Anyone planning to spend time on a station should seek permission or risk being told in no uncertain terms to move on. If we find gold on a property we like to thank the owner with a nugget and in this way are welcomed back.

It is surprising how many people do not even ask permission and few are the property owners who are presented with a nugget. A list of property owners and their phone numbers is available at the Mines Department, and homestead locations are marked on all maps.

At Mount Remarkable we found more gold on the edge of the dry salt lake but moved north for the last few weeks of our trip. We finished the season where it had begun, near Murrin Murrin. The weather was now getting windy but most days were warm and sunny.

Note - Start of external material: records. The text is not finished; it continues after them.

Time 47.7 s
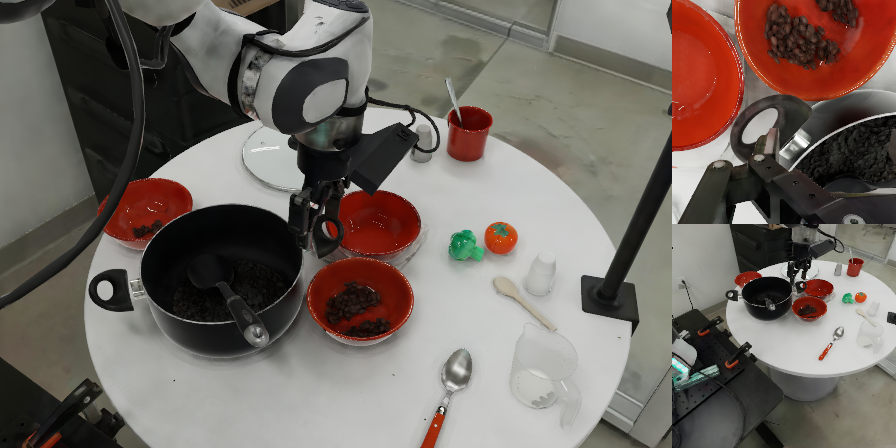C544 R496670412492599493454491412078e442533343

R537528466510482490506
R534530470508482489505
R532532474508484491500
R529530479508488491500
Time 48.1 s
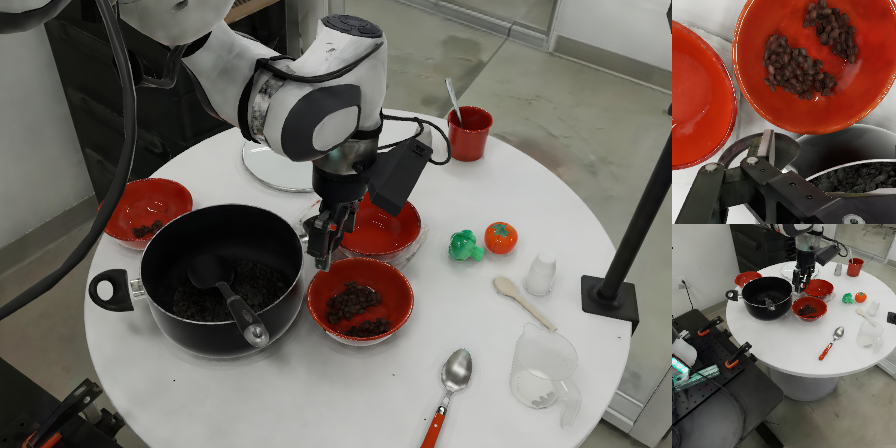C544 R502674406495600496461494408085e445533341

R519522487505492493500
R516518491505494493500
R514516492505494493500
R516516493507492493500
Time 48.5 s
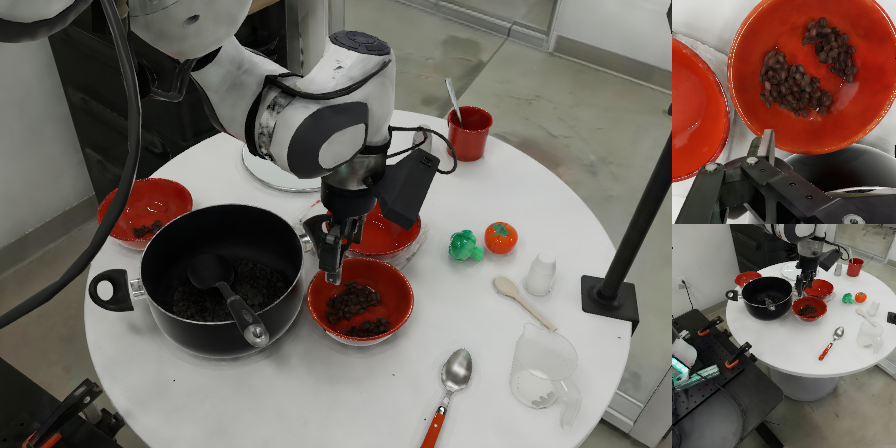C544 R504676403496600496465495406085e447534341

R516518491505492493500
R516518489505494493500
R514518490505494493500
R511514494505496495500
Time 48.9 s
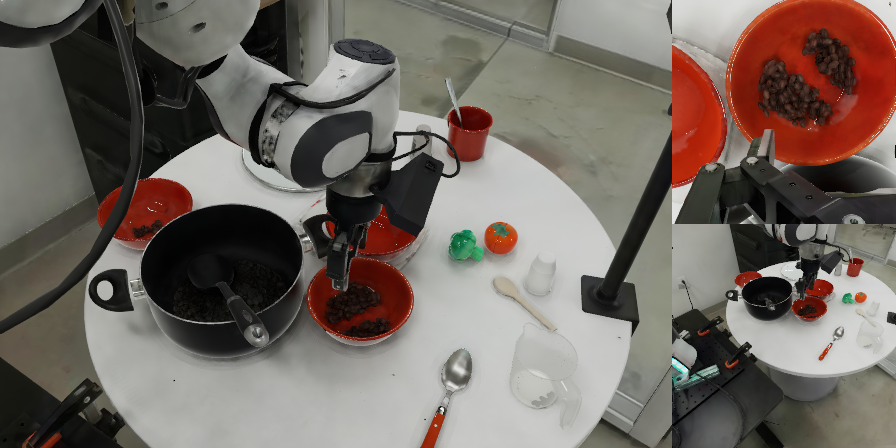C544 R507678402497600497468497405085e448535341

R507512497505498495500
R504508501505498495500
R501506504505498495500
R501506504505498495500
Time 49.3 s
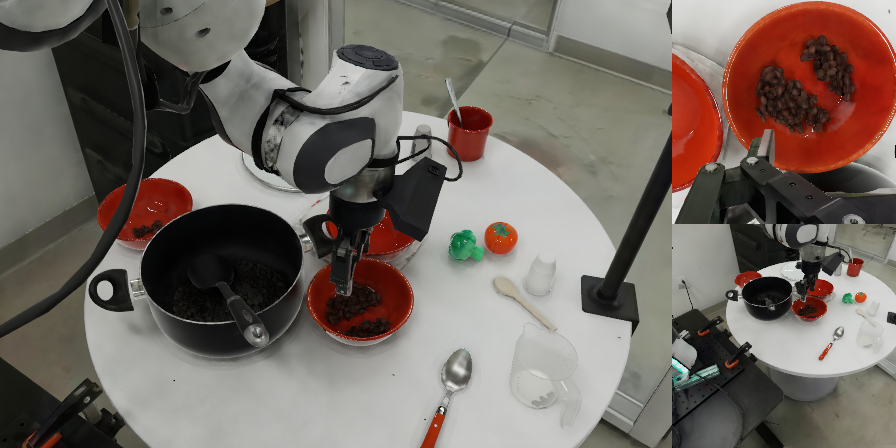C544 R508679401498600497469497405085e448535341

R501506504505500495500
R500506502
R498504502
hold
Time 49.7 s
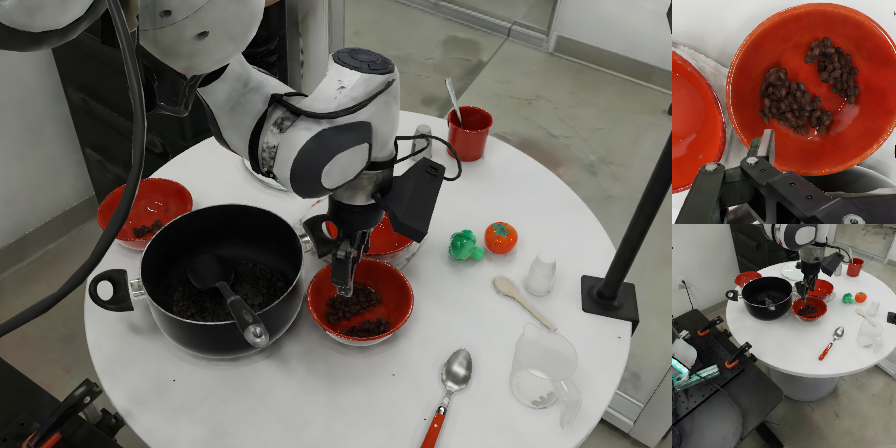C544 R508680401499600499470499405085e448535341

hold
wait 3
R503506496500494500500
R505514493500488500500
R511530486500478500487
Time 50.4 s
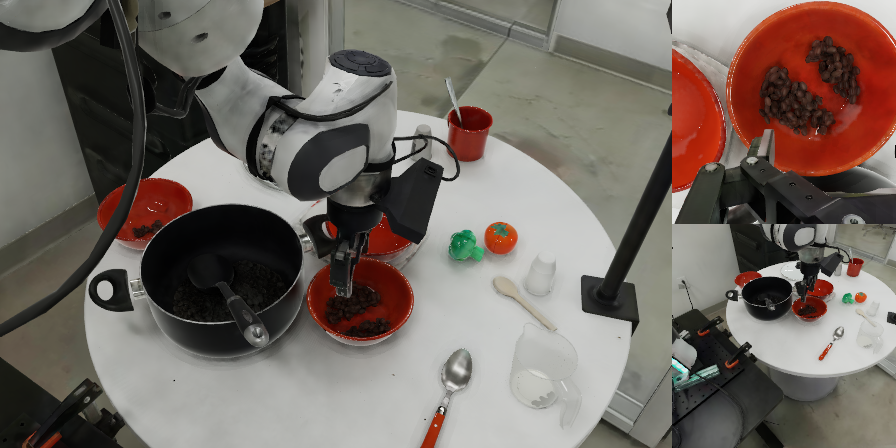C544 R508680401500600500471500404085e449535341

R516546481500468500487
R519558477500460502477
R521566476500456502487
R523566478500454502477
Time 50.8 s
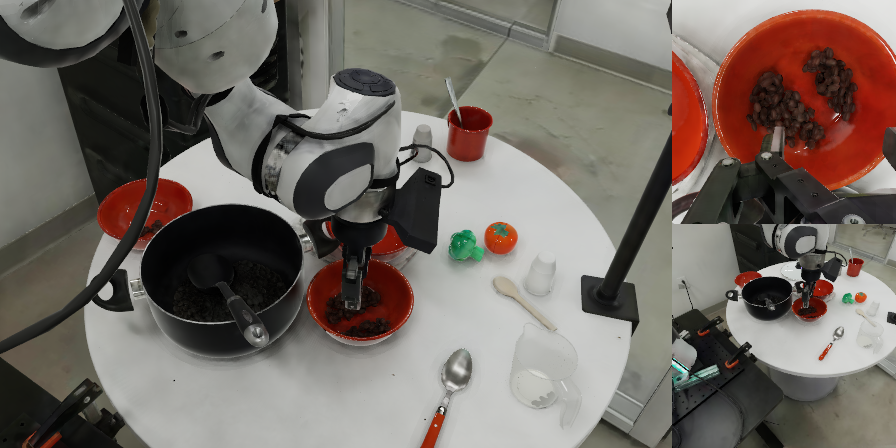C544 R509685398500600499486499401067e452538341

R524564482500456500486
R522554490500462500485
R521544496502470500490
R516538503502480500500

Gerry found a patch and chained it for a nice tally. Cheryl and myself found nuggets scattered here and there, nothing big but it all added up. Then Cheryl found a nugget that weighed just under half-an-ounce. That put us over the kilo of gold for the season.

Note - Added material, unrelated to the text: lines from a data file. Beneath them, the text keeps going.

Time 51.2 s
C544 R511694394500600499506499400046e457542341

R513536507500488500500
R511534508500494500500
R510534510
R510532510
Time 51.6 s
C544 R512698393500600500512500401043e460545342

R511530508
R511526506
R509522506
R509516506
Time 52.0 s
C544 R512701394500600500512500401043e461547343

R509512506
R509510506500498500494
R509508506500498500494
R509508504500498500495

Our total for 16 weeks of holiday was 1032 grams of bright, beautiful gold, more than enough to pay for our adventure into the wonderful desert goldfields of WA.

How To Become A Gold Prospector

Gold nuggets can be found in every state and territory of Australia but to be successful you will need the right equipment. We use only Minelab SD2200D gold detectors fitted with audio boosters. We have special purpose search coils from Coiltek to ensure we can handle any type of ground mineralisation. Both companies are located in Adelaide.

Many retired couples spend their winters on the WA or Queensland goldfields. Some are secretive and quietly return to a good area each year by themselves, but most are happy to be part of a group and share the fun of finding nuggets to subsidise their trip.

For those who have never experienced the Outback away from the tourist traps and well-worn tracks there are plenty of tag-along and fully-catered trip operators in every state who can take you out and show you how to find gold. Many people who start this way soon become very good at finding gold. Another way is to join a detector club and learn from them. I would urge the inexperienced to do both; you can’t have too much knowledge. And if you should decide to spend your winters in the Outback finding gold, prepare to be amazed – every day.